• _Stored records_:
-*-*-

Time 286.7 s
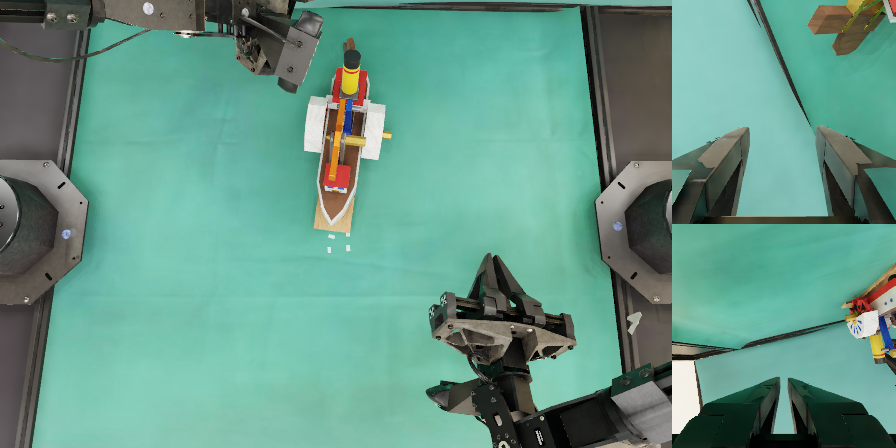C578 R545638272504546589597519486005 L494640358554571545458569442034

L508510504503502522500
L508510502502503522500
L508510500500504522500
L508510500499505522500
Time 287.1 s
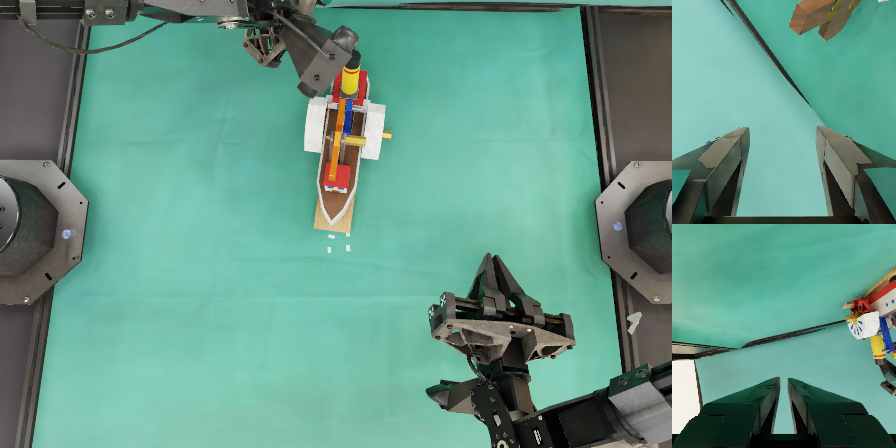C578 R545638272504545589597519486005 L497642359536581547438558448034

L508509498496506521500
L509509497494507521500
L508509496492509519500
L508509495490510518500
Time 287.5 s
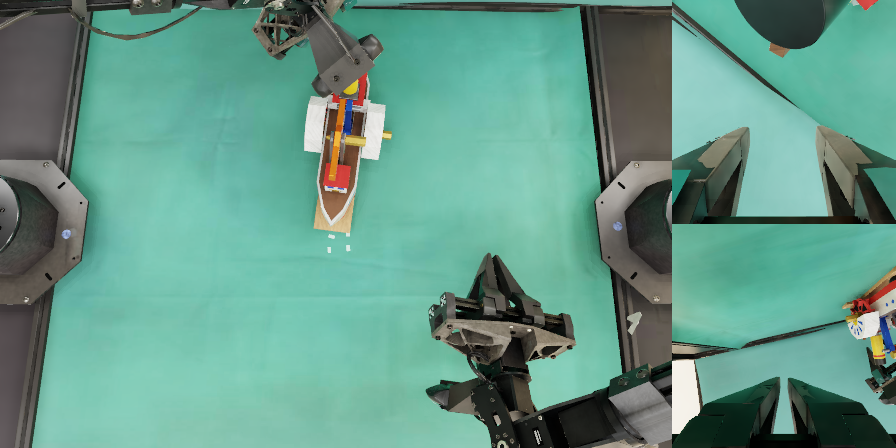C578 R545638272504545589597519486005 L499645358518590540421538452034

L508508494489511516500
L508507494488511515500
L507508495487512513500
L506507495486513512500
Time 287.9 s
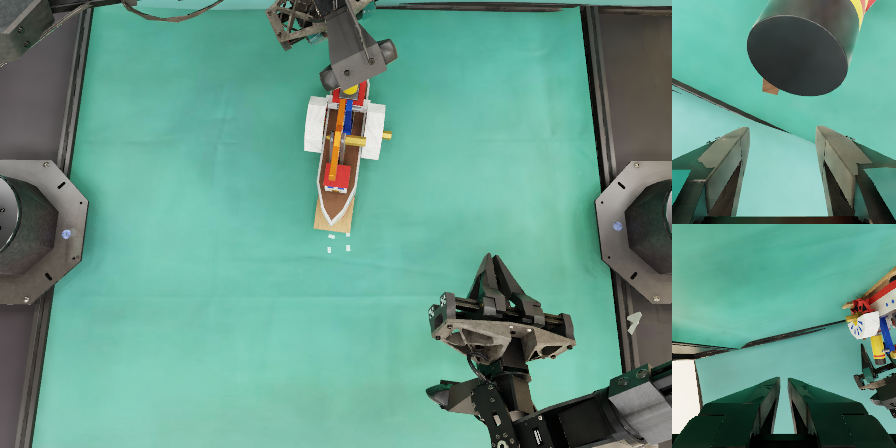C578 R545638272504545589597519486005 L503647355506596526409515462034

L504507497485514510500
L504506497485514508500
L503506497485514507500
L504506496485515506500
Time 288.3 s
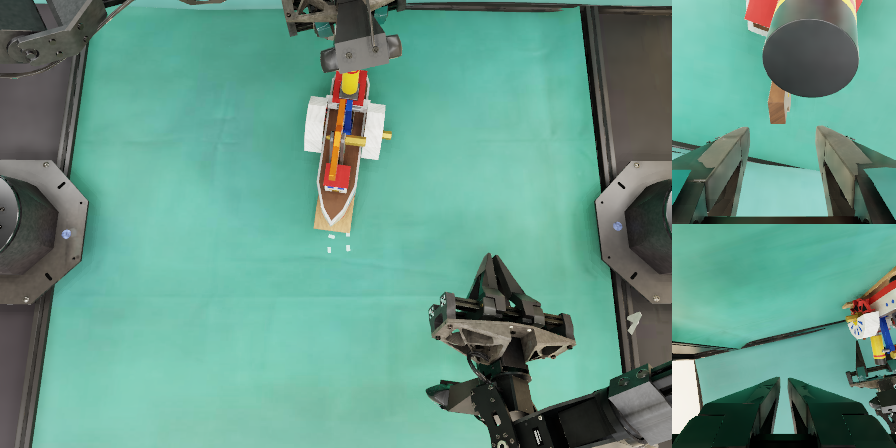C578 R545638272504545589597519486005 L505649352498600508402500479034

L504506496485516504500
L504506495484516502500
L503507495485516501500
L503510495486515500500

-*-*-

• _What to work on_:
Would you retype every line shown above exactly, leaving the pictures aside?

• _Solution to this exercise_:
Time 286.7 s
C578 R545638272504546589597519486005 L494640358554571545458569442034

L508510504503502522500
L508510502502503522500
L508510500500504522500
L508510500499505522500
Time 287.1 s
C578 R545638272504545589597519486005 L497642359536581547438558448034

L508509498496506521500
L509509497494507521500
L508509496492509519500
L508509495490510518500
Time 287.5 s
C578 R545638272504545589597519486005 L499645358518590540421538452034

L508508494489511516500
L508507494488511515500
L507508495487512513500
L506507495486513512500
Time 287.9 s
C578 R545638272504545589597519486005 L503647355506596526409515462034

L504507497485514510500
L504506497485514508500
L503506497485514507500
L504506496485515506500
Time 288.3 s
C578 R545638272504545589597519486005 L505649352498600508402500479034

L504506496485516504500
L504506495484516502500
L503507495485516501500
L503510495486515500500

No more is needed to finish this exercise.